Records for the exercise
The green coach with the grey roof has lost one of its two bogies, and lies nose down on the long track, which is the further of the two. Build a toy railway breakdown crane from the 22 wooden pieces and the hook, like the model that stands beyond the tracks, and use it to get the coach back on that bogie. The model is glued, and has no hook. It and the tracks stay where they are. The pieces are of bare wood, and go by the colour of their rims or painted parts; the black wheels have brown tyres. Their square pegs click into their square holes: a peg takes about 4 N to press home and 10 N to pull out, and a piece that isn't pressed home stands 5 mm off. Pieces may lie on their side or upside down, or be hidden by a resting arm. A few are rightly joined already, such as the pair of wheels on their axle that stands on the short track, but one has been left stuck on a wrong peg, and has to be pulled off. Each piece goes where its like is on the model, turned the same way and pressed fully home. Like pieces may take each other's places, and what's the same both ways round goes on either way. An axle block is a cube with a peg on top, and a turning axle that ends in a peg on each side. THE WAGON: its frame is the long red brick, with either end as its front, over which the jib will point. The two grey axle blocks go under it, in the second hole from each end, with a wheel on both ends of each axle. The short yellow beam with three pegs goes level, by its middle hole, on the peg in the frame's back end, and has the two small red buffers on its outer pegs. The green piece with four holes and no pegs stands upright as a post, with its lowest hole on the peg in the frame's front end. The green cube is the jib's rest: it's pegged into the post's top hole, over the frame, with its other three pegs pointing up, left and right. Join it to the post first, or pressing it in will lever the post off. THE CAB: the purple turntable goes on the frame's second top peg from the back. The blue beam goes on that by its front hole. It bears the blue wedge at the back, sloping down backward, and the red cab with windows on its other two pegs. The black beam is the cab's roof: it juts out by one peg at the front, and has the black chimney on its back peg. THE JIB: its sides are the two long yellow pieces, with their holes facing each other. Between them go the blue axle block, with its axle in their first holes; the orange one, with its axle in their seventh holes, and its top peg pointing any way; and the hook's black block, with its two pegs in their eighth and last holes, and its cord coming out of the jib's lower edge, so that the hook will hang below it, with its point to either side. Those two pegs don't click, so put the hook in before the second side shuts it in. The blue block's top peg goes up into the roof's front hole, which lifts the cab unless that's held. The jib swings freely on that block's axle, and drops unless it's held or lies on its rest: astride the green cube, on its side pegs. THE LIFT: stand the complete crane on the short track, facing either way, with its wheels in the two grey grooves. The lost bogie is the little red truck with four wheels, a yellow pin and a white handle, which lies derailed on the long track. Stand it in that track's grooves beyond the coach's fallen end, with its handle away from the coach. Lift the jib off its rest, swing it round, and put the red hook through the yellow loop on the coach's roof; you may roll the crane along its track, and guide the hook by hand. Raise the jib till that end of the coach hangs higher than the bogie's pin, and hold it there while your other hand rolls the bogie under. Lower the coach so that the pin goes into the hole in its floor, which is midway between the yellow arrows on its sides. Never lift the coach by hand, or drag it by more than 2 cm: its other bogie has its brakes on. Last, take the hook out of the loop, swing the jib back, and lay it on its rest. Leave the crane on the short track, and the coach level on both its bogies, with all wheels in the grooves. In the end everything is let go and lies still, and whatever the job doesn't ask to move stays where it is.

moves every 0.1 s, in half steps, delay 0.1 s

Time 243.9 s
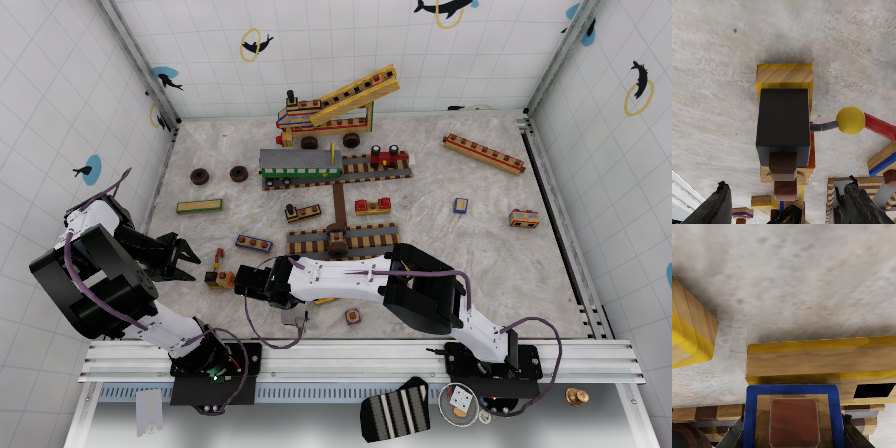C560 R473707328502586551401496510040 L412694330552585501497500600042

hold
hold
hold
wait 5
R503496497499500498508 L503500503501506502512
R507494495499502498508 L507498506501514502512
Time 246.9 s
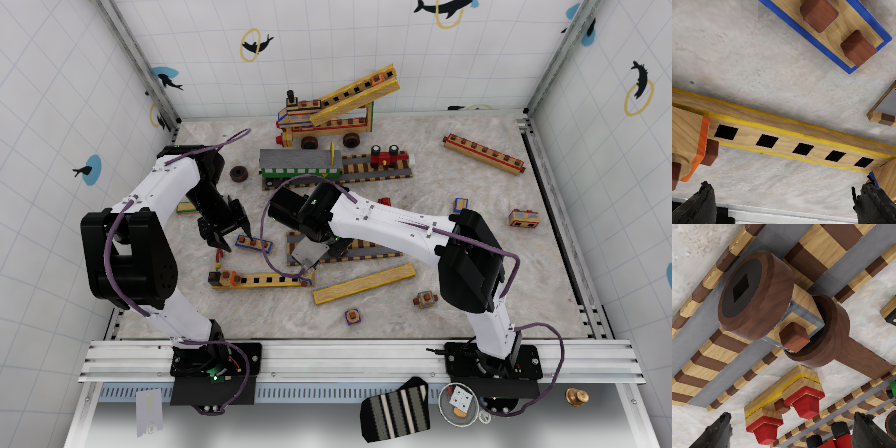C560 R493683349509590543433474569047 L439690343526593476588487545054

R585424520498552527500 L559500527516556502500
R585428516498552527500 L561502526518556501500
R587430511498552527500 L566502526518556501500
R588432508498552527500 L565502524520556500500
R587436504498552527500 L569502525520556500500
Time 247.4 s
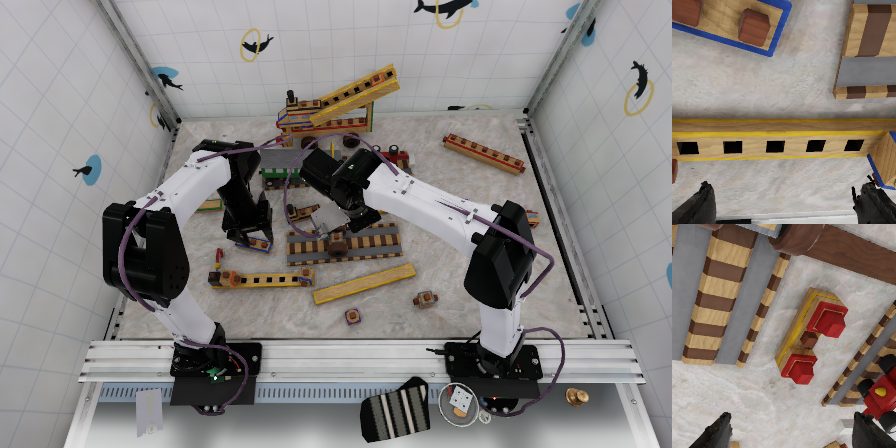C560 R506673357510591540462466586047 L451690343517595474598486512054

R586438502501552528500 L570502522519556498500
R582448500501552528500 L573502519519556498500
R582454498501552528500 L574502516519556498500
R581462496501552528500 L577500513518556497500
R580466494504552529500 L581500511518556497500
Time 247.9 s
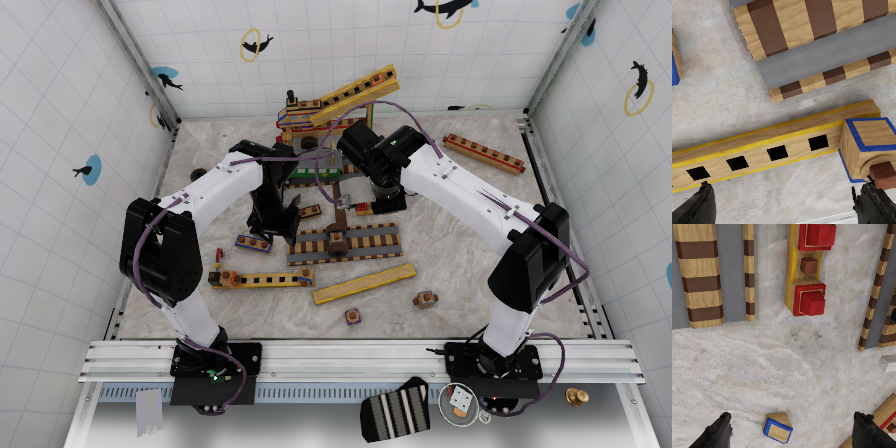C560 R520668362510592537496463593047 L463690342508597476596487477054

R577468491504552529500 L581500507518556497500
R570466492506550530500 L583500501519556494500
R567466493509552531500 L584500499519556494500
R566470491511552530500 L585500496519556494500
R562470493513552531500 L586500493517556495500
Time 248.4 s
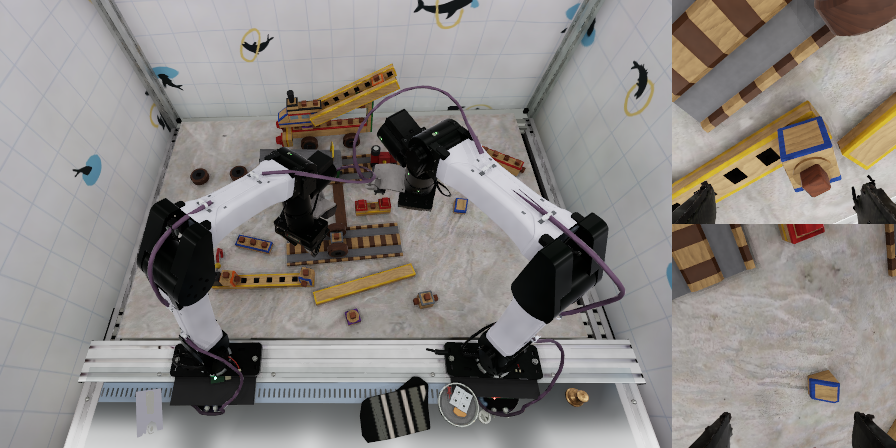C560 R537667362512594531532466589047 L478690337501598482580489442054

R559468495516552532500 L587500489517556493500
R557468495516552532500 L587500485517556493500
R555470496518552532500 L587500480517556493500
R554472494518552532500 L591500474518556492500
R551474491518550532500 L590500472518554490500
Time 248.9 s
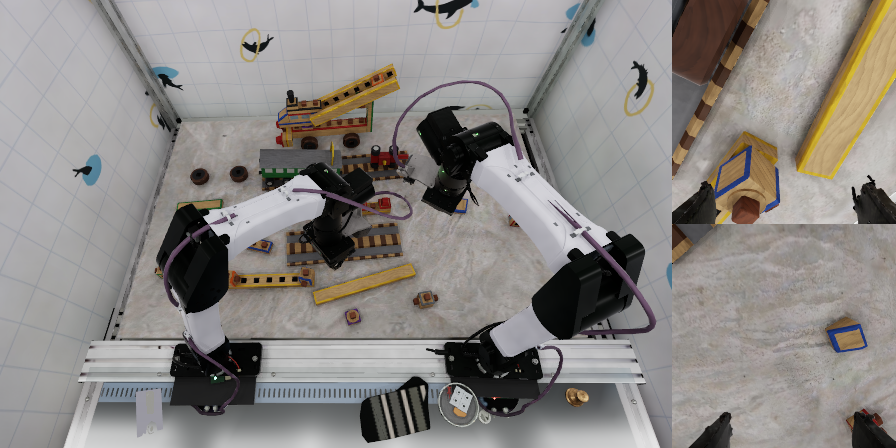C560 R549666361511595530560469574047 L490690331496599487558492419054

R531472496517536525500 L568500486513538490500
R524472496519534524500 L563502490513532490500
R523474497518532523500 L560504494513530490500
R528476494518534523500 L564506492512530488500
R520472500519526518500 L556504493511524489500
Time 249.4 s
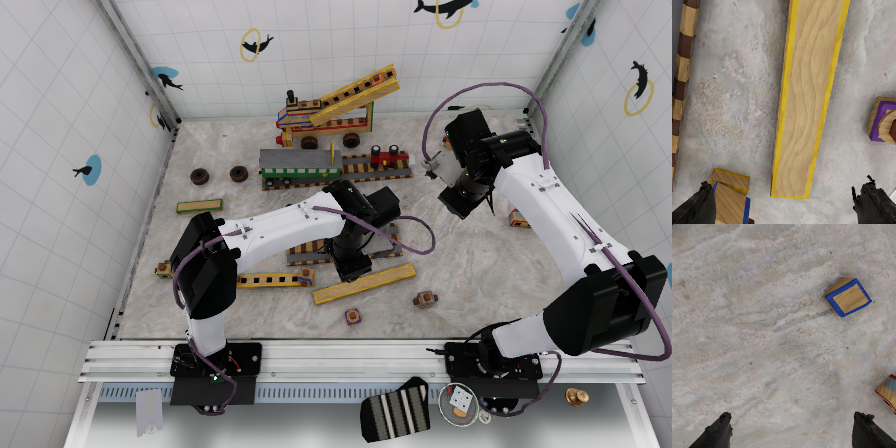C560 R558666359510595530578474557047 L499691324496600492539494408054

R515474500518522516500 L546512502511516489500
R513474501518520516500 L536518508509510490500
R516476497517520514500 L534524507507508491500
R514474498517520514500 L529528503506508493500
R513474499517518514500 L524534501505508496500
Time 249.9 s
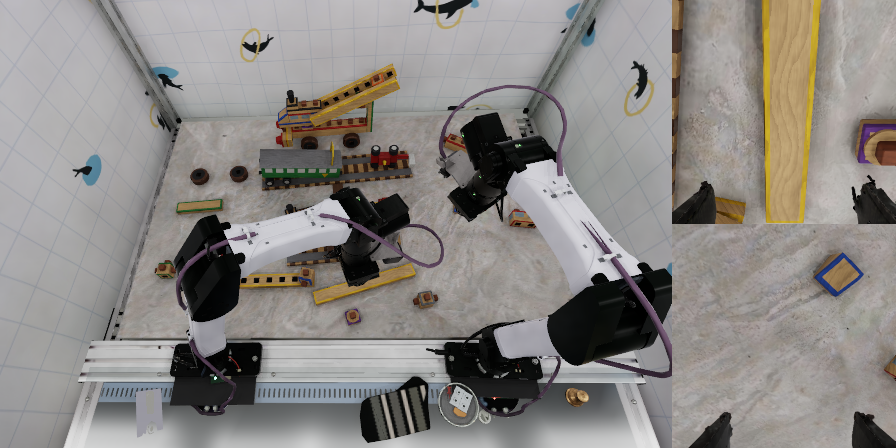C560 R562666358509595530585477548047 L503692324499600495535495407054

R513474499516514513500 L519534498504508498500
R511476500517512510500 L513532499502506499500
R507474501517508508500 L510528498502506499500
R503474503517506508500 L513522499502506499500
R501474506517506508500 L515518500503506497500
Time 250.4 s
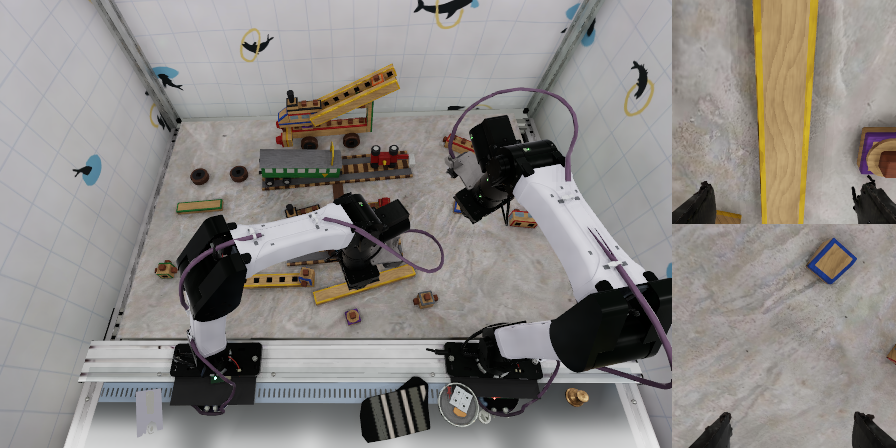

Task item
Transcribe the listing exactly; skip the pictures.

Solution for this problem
The green coach with the grey roof has lost one of its two bogies, and lies nose down on the long track, which is the further of the two. Build a toy railway breakdown crane from the 22 wooden pieces and the hook, like the model that stands beyond the tracks, and use it to get the coach back on that bogie. The model is glued, and has no hook. It and the tracks stay where they are. The pieces are of bare wood, and go by the colour of their rims or painted parts; the black wheels have brown tyres. Their square pegs click into their square holes: a peg takes about 4 N to press home and 10 N to pull out, and a piece that isn't pressed home stands 5 mm off. Pieces may lie on their side or upside down, or be hidden by a resting arm. A few are rightly joined already, such as the pair of wheels on their axle that stands on the short track, but one has been left stuck on a wrong peg, and has to be pulled off. Each piece goes where its like is on the model, turned the same way and pressed fully home. Like pieces may take each other's places, and what's the same both ways round goes on either way. An axle block is a cube with a peg on top, and a turning axle that ends in a peg on each side. THE WAGON: its frame is the long red brick, with either end as its front, over which the jib will point. The two grey axle blocks go under it, in the second hole from each end, with a wheel on both ends of each axle. The short yellow beam with three pegs goes level, by its middle hole, on the peg in the frame's back end, and has the two small red buffers on its outer pegs. The green piece with four holes and no pegs stands upright as a post, with its lowest hole on the peg in the frame's front end. The green cube is the jib's rest: it's pegged into the post's top hole, over the frame, with its other three pegs pointing up, left and right. Join it to the post first, or pressing it in will lever the post off. THE CAB: the purple turntable goes on the frame's second top peg from the back. The blue beam goes on that by its front hole. It bears the blue wedge at the back, sloping down backward, and the red cab with windows on its other two pegs. The black beam is the cab's roof: it juts out by one peg at the front, and has the black chimney on its back peg. THE JIB: its sides are the two long yellow pieces, with their holes facing each other. Between them go the blue axle block, with its axle in their first holes; the orange one, with its axle in their seventh holes, and its top peg pointing any way; and the hook's black block, with its two pegs in their eighth and last holes, and its cord coming out of the jib's lower edge, so that the hook will hang below it, with its point to either side. Those two pegs don't click, so put the hook in before the second side shuts it in. The blue block's top peg goes up into the roof's front hole, which lifts the cab unless that's held. The jib swings freely on that block's axle, and drops unless it's held or lies on its rest: astride the green cube, on its side pegs. THE LIFT: stand the complete crane on the short track, facing either way, with its wheels in the two grey grooves. The lost bogie is the little red truck with four wheels, a yellow pin and a white handle, which lies derailed on the long track. Stand it in that track's grooves beyond the coach's fallen end, with its handle away from the coach. Lift the jib off its rest, swing it round, and put the red hook through the yellow loop on the coach's roof; you may roll the crane along its track, and guide the hook by hand. Raise the jib till that end of the coach hangs higher than the bogie's pin, and hold it there while your other hand rolls the bogie under. Lower the coach so that the pin goes into the hole in its floor, which is midway between the yellow arrows on its sides. Never lift the coach by hand, or drag it by more than 2 cm: its other bogie has its brakes on. Last, take the hook out of the loop, swing the jib back, and lay it on its rest. Leave the crane on the short track, and the coach level on both its bogies, with all wheels in the grooves. In the end everything is let go and lies still, and whatever the job doesn't ask to move stays where it is.

moves every 0.1 s, in half steps, delay 0.1 s

Time 243.9 s
C560 R473707328502586551401496510040 L412694330552585501497500600042

hold
hold
hold
wait 5
R503496497499500498508 L503500503501506502512
R507494495499502498508 L507498506501514502512
Time 246.9 s
C560 R493683349509590543433474569047 L439690343526593476588487545054

R585424520498552527500 L559500527516556502500
R585428516498552527500 L561502526518556501500
R587430511498552527500 L566502526518556501500
R588432508498552527500 L565502524520556500500
R587436504498552527500 L569502525520556500500
Time 247.4 s
C560 R506673357510591540462466586047 L451690343517595474598486512054

R586438502501552528500 L570502522519556498500
R582448500501552528500 L573502519519556498500
R582454498501552528500 L574502516519556498500
R581462496501552528500 L577500513518556497500
R580466494504552529500 L581500511518556497500
Time 247.9 s
C560 R520668362510592537496463593047 L463690342508597476596487477054

R577468491504552529500 L581500507518556497500
R570466492506550530500 L583500501519556494500
R567466493509552531500 L584500499519556494500
R566470491511552530500 L585500496519556494500
R562470493513552531500 L586500493517556495500
Time 248.4 s
C560 R537667362512594531532466589047 L478690337501598482580489442054

R559468495516552532500 L587500489517556493500
R557468495516552532500 L587500485517556493500
R555470496518552532500 L587500480517556493500
R554472494518552532500 L591500474518556492500
R551474491518550532500 L590500472518554490500
Time 248.9 s
C560 R549666361511595530560469574047 L490690331496599487558492419054

R531472496517536525500 L568500486513538490500
R524472496519534524500 L563502490513532490500
R523474497518532523500 L560504494513530490500
R528476494518534523500 L564506492512530488500
R520472500519526518500 L556504493511524489500
Time 249.4 s
C560 R558666359510595530578474557047 L499691324496600492539494408054

R515474500518522516500 L546512502511516489500
R513474501518520516500 L536518508509510490500
R516476497517520514500 L534524507507508491500
R514474498517520514500 L529528503506508493500
R513474499517518514500 L524534501505508496500
Time 249.9 s
C560 R562666358509595530585477548047 L503692324499600495535495407054

R513474499516514513500 L519534498504508498500
R511476500517512510500 L513532499502506499500
R507474501517508508500 L510528498502506499500
R503474503517506508500 L513522499502506499500
R501474506517506508500 L515518500503506497500
Time 250.4 s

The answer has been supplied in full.